The project has reached a stable, usable state but is no longer being actively developed.

BOMD

An implementation of the Born-Oppenheimer Molecular Dynamics (BOMD) method based on Hartree-Fock calculations. The quantum mechanical effect of the electrons is included in the calculation of energy and forces for the classical motion of the nuclei.
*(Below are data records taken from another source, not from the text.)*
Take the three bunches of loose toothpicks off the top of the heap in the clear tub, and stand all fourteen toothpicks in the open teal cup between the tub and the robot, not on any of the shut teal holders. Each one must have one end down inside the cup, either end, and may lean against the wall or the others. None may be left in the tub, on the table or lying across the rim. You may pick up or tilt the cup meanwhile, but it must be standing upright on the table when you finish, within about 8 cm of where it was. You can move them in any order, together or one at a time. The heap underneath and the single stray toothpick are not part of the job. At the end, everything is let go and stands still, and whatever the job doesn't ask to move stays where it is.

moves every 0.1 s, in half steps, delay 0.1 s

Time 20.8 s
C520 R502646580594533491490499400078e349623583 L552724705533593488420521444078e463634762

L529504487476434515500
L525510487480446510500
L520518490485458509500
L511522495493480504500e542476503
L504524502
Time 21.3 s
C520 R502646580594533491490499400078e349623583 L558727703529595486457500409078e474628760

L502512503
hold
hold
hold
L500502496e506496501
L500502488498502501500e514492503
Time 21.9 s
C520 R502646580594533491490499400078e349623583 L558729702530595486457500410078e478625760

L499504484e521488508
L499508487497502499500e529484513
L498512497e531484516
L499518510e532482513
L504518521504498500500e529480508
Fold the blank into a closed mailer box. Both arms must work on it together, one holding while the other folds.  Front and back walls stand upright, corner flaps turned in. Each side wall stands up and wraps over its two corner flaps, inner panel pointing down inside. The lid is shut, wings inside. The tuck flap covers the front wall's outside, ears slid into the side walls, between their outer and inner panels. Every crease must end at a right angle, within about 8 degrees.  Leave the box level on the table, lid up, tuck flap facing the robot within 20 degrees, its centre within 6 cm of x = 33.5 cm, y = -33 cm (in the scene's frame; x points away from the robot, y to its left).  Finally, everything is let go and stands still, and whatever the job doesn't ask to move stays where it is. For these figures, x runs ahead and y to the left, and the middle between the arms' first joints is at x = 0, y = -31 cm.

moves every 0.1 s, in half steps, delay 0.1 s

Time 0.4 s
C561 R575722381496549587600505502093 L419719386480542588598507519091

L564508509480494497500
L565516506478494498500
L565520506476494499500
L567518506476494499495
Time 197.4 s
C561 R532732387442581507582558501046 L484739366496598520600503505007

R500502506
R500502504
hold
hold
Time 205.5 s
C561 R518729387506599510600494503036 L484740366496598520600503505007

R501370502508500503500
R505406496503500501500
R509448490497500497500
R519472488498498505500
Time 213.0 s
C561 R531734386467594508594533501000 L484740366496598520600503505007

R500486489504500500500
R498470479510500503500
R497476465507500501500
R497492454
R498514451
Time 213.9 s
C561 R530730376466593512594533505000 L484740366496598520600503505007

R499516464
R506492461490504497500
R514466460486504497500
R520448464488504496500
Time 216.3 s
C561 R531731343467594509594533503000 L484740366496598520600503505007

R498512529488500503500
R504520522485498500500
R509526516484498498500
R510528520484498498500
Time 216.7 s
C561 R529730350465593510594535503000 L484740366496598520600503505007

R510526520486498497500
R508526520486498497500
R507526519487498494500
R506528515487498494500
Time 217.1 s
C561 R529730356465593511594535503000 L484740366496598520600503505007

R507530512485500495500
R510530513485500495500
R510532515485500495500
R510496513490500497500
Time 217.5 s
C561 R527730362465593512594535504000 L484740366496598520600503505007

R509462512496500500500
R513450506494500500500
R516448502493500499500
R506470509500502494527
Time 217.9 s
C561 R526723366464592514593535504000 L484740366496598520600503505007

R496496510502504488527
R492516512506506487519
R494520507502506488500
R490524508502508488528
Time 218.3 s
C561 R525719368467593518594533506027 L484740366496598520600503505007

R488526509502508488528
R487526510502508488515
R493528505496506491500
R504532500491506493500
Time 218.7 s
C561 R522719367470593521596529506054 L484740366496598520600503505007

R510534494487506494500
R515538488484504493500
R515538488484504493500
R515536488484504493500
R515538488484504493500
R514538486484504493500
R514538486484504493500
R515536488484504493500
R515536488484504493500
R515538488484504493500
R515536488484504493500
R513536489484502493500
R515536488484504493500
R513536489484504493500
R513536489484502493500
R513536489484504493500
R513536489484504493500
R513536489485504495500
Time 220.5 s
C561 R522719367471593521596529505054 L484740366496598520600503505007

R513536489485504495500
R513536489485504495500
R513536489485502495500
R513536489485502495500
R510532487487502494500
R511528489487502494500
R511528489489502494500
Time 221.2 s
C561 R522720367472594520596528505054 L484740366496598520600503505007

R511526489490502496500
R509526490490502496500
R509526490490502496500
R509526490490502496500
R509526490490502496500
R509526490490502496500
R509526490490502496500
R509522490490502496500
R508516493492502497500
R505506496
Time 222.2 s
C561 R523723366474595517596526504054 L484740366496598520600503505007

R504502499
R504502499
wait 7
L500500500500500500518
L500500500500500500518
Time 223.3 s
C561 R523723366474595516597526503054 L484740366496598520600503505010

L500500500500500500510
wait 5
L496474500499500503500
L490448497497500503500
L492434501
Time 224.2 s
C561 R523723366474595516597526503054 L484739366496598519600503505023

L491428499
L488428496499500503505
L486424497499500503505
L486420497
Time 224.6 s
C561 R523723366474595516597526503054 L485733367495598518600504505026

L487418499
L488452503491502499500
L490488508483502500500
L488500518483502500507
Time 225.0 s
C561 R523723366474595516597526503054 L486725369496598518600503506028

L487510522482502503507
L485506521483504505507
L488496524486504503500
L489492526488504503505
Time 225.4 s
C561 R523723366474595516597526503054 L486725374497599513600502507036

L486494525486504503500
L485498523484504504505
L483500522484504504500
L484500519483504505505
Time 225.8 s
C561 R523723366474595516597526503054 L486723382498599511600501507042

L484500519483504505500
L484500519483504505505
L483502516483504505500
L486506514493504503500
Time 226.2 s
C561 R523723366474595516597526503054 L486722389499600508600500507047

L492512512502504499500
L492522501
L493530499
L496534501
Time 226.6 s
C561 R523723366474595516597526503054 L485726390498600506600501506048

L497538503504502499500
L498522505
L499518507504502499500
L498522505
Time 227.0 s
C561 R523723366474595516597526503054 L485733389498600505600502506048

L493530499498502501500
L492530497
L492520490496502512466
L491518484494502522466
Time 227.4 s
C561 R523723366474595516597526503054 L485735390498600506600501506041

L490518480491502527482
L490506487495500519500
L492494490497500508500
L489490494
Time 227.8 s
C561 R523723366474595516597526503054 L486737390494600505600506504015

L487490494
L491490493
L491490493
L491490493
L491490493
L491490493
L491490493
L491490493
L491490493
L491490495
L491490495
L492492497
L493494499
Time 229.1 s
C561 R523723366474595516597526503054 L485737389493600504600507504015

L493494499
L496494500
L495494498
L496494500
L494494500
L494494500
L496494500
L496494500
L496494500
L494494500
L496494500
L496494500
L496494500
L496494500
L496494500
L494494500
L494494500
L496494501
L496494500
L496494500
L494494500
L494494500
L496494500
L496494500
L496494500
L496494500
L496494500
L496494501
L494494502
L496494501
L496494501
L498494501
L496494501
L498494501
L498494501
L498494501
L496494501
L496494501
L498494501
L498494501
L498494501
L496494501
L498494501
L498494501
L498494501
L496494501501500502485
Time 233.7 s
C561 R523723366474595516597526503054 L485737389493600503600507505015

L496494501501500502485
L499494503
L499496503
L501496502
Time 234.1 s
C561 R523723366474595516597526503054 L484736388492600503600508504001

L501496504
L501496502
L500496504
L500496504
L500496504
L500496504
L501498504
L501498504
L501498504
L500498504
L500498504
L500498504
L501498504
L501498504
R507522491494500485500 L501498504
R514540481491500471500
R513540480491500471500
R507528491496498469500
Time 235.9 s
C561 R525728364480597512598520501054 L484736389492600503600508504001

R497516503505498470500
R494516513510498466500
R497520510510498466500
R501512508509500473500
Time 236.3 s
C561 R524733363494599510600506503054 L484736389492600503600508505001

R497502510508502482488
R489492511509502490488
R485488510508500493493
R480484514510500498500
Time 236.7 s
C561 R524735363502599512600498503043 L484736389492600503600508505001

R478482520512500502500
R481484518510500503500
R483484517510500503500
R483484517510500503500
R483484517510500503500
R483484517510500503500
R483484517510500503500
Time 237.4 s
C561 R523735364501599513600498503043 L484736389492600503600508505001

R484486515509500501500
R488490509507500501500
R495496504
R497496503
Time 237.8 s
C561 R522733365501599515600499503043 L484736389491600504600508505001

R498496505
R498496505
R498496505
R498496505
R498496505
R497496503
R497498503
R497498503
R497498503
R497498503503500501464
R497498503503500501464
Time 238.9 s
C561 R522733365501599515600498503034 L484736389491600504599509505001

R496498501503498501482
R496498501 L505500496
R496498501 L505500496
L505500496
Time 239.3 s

To compile the following libraries are needed:

• Armadillo
• Libconfig
• HDF5
• Boost

Editing of the code is best done using QtCreator.

Example of config file:

#-------------------------------
# Example of configuration file
# for the BOMD program
#-------------------------------
chemicalSystem =
{
    name = "CH4";
    atoms =
    (
        {
        basis = "atom_6_basis_STO-3G.tm";
        position = [0.0, 0.0, 0.0];
        velocity = [0.0, 0.0, 0.0];
        }
        ,
        {
        basis = "atom_1_basis_STO-3G.tm";
        position = [0.        ,  0.        , 2.79679446];
        velocity = [0.0, 0.0, 0.0];
        }
        ,
        {
        basis = "atom_1_basis_STO-3G.tm";
        position = [  0.        ,  2.05980133,  0.         ];
        velocity = [0.0, 0.0, 0.0];
        }
        ,
        {
        basis = "atom_1_basis_STO-3G.tm";
        position = [-1.78384028, -1.02990066,  0.        ];
        velocity = [0.0, 0.0, 0.0];
        }
        ,
        {
        basis = "atom_1_basis_STO-3G.tm";
        position = [ 1.78384028, -1.02990066,  0.       ];
        velocity = [0.0, 0.0, 0.0];
        }
    )

    # Optional (if both are set to zero, there will be equal number of each spin):
    nSpinUpElectrons = 0;
    nSpinDownElectrons = 0;
}

generatorSettings=
{
    dr  = 2.5;
    Nx = 4;
    Ny = 2;
    Nz = 2;

    # "fcc"
    # "c"
    lattice = "c";

    # "none"
    # "uniform"
    # "normal"
    velocityDistribution = "normal";
    temperature = 0.;

};

dynamicSettings =
{
    nSteps = 1000;
    stepSize = 10.;
    boxLength = 20.0;

    #0 = "No BC";
    #1 = "Box";
    #2 = "PeriodicBC"
    BC = 0;
};

modifierSettings =
{
    #0 = "No modifier";
    #1 = "velocityRescaling";

    modifierType = 1;
    velocityRescalingFactor = 0.99;
};

solverSettings =
{
    # 0 = "Restricted HF"
    # 1 = "Unrestricted HF"
    method = 1;

    maxNumOfIteration = 1000000;
    dampingFactor     = 0.5;

    DIISprocedureSettings =
    {
        # 0 = "off"
        # 1 = "on"
        useDIISprocedure = 0;

        iterationLimit = 20;
        nTerms         = 3;
    };

};

fileManagerSettings=
{
    saveResults = 1;
    outputFilePath = "/"
};

analysisSettings=
{
    # 0 = "off"
    # 1 = "on"
    saveResults = 0;
    outputFilePath = "/"

    saveEnergies = 1;
    dipoleMoment = 1;
    atomicPartialCharge = 1;
    electrostaticPotential = 1;
    chargeDensity = 0;
};